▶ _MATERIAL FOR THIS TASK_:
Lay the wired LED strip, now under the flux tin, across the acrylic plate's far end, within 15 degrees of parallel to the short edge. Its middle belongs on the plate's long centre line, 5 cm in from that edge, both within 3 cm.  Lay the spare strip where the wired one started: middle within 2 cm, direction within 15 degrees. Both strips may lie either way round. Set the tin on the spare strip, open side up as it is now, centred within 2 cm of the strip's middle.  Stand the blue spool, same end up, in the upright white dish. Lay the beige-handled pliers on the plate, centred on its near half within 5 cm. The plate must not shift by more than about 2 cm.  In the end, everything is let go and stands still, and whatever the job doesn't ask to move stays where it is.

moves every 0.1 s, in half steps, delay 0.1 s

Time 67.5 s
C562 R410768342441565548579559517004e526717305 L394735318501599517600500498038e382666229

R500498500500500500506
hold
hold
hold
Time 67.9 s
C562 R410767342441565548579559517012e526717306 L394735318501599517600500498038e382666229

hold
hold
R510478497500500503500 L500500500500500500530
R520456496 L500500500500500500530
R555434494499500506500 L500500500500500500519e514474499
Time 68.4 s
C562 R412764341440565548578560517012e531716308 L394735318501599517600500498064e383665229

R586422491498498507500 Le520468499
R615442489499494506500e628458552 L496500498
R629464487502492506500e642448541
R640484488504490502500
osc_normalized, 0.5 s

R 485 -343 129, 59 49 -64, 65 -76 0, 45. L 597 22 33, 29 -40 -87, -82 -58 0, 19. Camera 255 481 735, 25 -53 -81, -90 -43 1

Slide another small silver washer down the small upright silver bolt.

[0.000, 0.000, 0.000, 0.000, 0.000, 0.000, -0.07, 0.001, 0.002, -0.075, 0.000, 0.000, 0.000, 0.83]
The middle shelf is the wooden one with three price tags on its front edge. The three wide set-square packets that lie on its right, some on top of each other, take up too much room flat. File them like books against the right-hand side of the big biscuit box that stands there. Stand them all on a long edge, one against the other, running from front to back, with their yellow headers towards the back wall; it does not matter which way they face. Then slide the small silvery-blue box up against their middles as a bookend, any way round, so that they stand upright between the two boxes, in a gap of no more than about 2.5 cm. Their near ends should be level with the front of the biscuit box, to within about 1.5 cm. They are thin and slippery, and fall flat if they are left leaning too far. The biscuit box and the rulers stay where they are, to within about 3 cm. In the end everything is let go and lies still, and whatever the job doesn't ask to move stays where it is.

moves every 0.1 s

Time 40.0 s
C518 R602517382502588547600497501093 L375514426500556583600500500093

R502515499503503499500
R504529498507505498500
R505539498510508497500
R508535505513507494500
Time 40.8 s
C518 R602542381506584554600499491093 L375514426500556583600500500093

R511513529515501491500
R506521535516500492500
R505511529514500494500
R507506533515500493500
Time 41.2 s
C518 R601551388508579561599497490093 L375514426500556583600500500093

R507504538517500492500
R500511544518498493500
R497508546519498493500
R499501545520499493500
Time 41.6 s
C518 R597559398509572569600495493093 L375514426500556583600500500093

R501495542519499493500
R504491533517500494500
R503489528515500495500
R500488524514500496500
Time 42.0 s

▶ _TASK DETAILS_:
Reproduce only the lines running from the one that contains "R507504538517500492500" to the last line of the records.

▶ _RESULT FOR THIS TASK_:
R507504538517500492500
R500511544518498493500
R497508546519498493500
R499501545520499493500
Time 41.6 s
C518 R597559398509572569600495493093 L375514426500556583600500500093

R501495542519499493500
R504491533517500494500
R503489528515500495500
R500488524514500496500
Time 42.0 s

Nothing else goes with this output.